Чаще всего, однако, прибегают к гаданию. Родители призывают колдуна, знахаря или шамана, короче говоря, человека, признанного способным открывать мистические партиципации. На западном побережье Африки «покойники часто возвращаются на землю и снова рождаются в семье, к которой они принадлежали в предыдущем существовании. Мать всегда посылает за бабалово, чтобы тот сообщил ей, какому предку принадлежит дух, одушевляющий ее новорожденного ребенка: бабалово никогда не отказывается дать матери ответ. Когда этот важный момент установлен, бабалово указывает родителям, что ребенок во всех отношениях должен будет походить поведением и образом жизни на предка, который вновь оживет в нем. Если, как это часто бывает, родители захвачены врасплох (и ничего не знают о предке), то бабалово сообщает им необходимые сведения». В Новой Зеландии, «когда у ребенка отпадала пуповина, то его несли к жрецу… В ухо ему вкладывали конец вака пакодо ра кау (своего рода маленького идола, имевшего приблизительно 18 дюймов длины, походившего на колышек с резной головкой), для того чтобы в него могло проникнуть мана бога, и жрец произносил следующую формулу: „Жди того, что я произнесу твое имя. Как твое имя? Слушай свое имя. Вот твое имя“. После этого жрец читал длинный список имен предков: выбиралось то имя, при произнесении которого ребенок чихнул…». Точно так же у хондов «рождение празднуется на седьмой день после родов: для жреца и всего селения устраивается празднество. Для того чтобы определить, какое имя лучше всего дать ребенку, жрец опускает в сосуд, полный воды, зерна риса, называя при опускании каждого зерна какого-нибудь умершего предка. По движениям зерен в воде и по наблюдениям, производимым над ребенком, жрец судит о том, какой из предков возродился в лице ребенка, и обычно, по крайней мере у племен Севера, ребенок получает имя этого предка».

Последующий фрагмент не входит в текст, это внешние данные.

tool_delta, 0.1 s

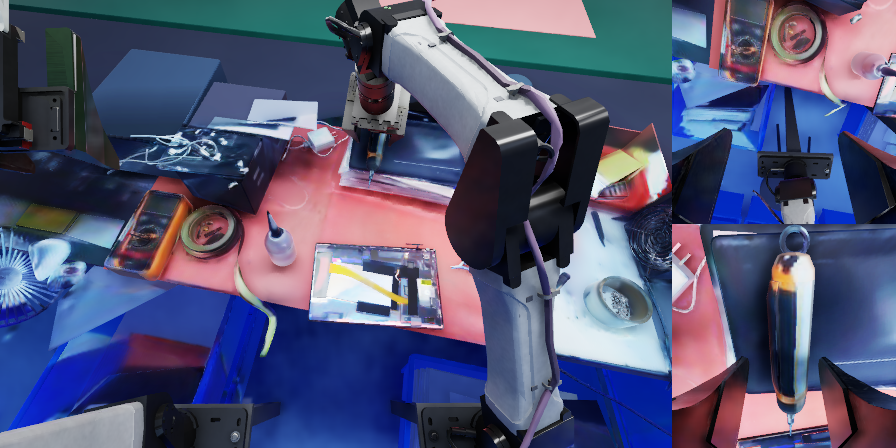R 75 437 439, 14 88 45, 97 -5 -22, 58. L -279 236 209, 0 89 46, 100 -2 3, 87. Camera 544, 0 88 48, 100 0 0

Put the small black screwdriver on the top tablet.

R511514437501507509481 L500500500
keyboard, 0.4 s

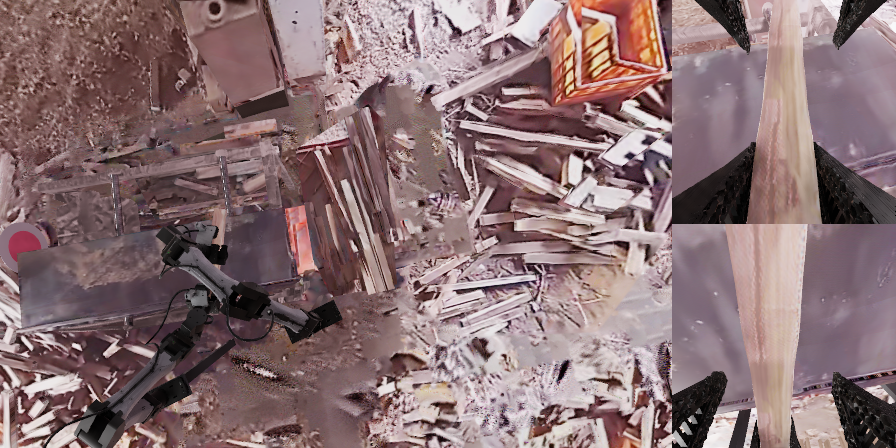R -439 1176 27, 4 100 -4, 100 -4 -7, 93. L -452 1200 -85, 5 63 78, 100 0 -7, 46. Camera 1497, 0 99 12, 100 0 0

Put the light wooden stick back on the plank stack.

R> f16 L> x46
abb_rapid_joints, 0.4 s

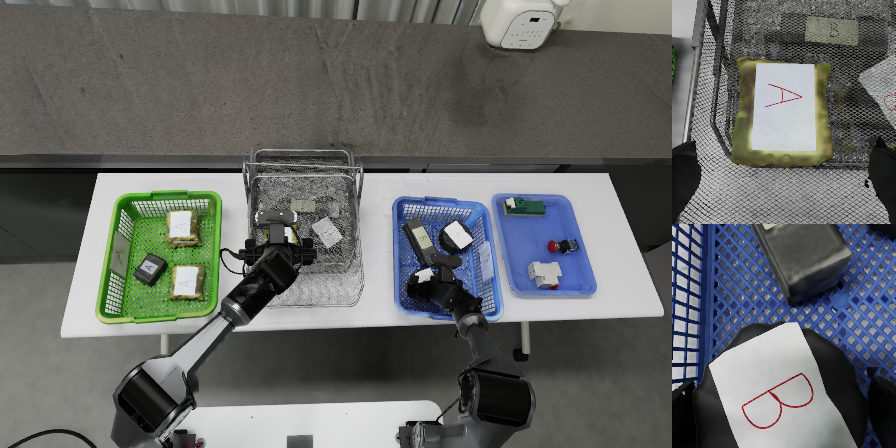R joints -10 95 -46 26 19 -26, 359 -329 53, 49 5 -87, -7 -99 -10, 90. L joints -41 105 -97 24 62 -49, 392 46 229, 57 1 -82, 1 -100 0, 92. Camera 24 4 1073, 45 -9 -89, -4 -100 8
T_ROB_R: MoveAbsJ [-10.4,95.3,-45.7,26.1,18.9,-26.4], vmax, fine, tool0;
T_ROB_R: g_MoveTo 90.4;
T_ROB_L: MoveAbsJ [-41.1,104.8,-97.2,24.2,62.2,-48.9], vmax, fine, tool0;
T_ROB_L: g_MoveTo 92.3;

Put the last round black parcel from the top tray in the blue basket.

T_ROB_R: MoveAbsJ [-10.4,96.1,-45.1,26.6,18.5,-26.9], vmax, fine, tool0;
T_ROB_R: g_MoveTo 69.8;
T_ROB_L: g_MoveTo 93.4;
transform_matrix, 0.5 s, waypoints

Полученное имя не является ни единственным, ни наиболее важным из тех имен, которые будет носить человек. В множестве низших обществ мужчина на каждом этапе жизни получает новое имя, которое служит знаком, мистическим носителем новой, устанавливающейся для него сопричастности: он получает новое имя и во время посвящения, и при заключении брака, и при убийстве первого врага, скальпом которого завладел, при поимке определенной дичи, при вступлении в тайное общество, при получении высшей степени и т. д. Первое имя, которое дается человеку обычно через очень короткое время после рождения, становится, таким образом, просто своего рода записью его мистического гражданского состояния. Это лишь начало определенного, оформленного существования. Отныне человек имеет признанное место в родовой или общественной группе. Он представляет собой члена, который был в полной мере сопричастен данной группе в прошлом и имеет право в такой же мере быть ей сопричастным в будущем, когда пройдет через необходимые церемонии.